Following its construction, the Arc de Triomphe became the rallying point of
French troops parading after successful military campaigns and for the annual
Bastille Day Military Parade. Famous victory marches around or under the Arc
have included the Germans in 1871, the French in 1918, the Germans in 1940, and
the French and Allies in 1944 and 1945. A United States postage stamp from 1945
shows the Arc in the background as victorious American troops march down the
Champs-Élysées and U.S. airplanes fly overhead.
In the
prolongation of the Avenue des Champs-Élysées, a new Arch was built in 1982,
completing the line of monuments that forms the Axe historique running through
Paris. With the Arc de triomphe du Carrousel and the Arc de Triomphe de
l'Étoile, the Grande Arche de la défense is the third Arch built on the same
perspective.
By the
early 1960s, the monument had grown very blackened from coal soot and automobile
exhaust, and during 1965–1966, it was thoroughly cleaned through bleaching. By
2007, some darkening was again apparent. The arc is planned to be bleached again
in 2011.
In the
attic above the richly sculptured frieze of soldiers are 30 shields engraved
with the names of major Revolutionary and Napoleonic military victories. (The
Battle of Fuentes de Onoro is described as a French victory, instead of the
tactical draw). The inside walls of the monument list the names of 660 persons,
among which 558 French generals of the First French Empire;] the names of those
who died in battle are underlined. Also inscribed, on the shorter sides of the
four supporting columns, are the names of the major victorious battles of the
Napoleonic Wars. The battles which took place in the period between the
departure of Napoleon from Elba to his final defeat at Waterloo are not
included.
There
was at the top of the Arc from 1882 to 1886, a monumental sculpture of Alexandre
Falguière, "Le triomphe de la Révolution" (the Triumph of the Revolution), a
charriot drawn by horses preparing "to crush Anarchy and Despotism", that
remained only four years up there before falling in ruins.
Beneath
the Arc is the Tomb of the Unknown Soldier from the First World War. Interred
here on Armistice Day 1920, it has the first eternal flame lit in Western and
Eastern Europe since the Vestal Virgins' fire was extinguished in the year 394.
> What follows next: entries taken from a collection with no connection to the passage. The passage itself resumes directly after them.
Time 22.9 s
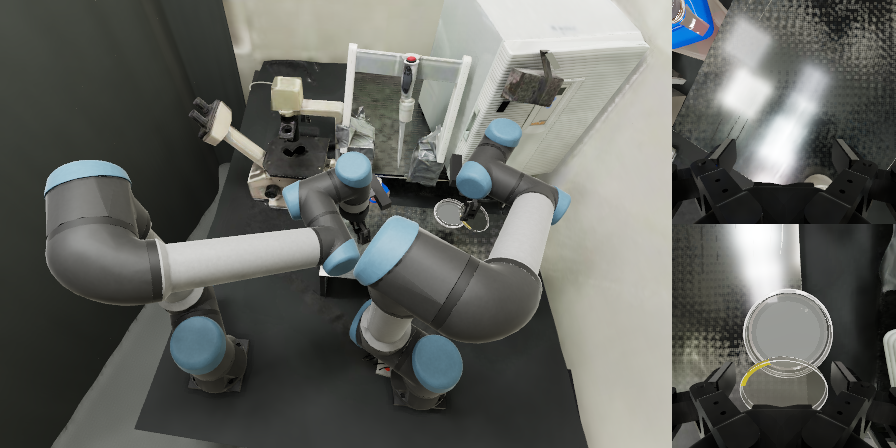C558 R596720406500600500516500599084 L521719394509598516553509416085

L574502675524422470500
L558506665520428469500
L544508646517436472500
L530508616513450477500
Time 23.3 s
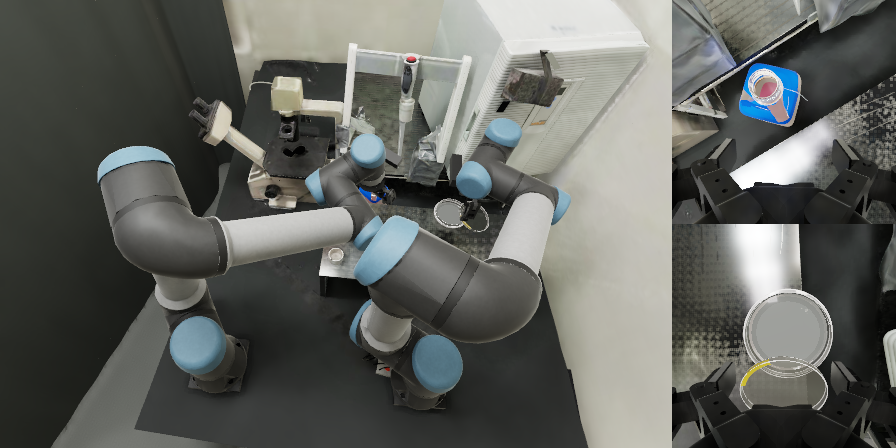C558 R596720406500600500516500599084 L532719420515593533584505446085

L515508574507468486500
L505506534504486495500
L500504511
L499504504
It burns in memory of the dead who were never identified (now in both World
Wars). The French model inspired the United Kingdom's tomb of The Unknown
Warrior in Westminster Abbey. A ceremony is held there every 11 November on the
anniversary of the armistice signed between France and Germany in 1918. It was
originally decided on 12 November 1919 to bury the unknown soldier's remains in
the Panthéon, but a public letter-writing campaign led to the decision to bury
him beneath the Arc de Triomphe. The coffin was put in the chapel on the first
floor of the Arc on 10 November 1920, and put in its final resting place on 28
January 1921. The slab on top carries the inscription ICI REPOSE UN SOLDAT
FRANÇAIS MORT POUR LA PATRIE 1914–1918 ("Here lies a French soldier who died for
the fatherland 1914–1918").
In 1961,
President John F. Kennedy and First Lady Jacqueline Kennedy of the United States
paid their respects at the Tomb of the Unknown Soldier, accompanied by French
President de Gaulle. After the 1963 assassination of President Kennedy, Mrs.
Kennedy remembered the eternal flame at the Arc de Triomphe and requested that
an eternal flame be placed next to her husband's grave at Arlington National
Cemetery in Virginia. President de Gaulle went to Washington to attend the state
funeral, and he was able to witness Jacqueline Kennedy lighting the eternal
flame that was inspired by her visit to France.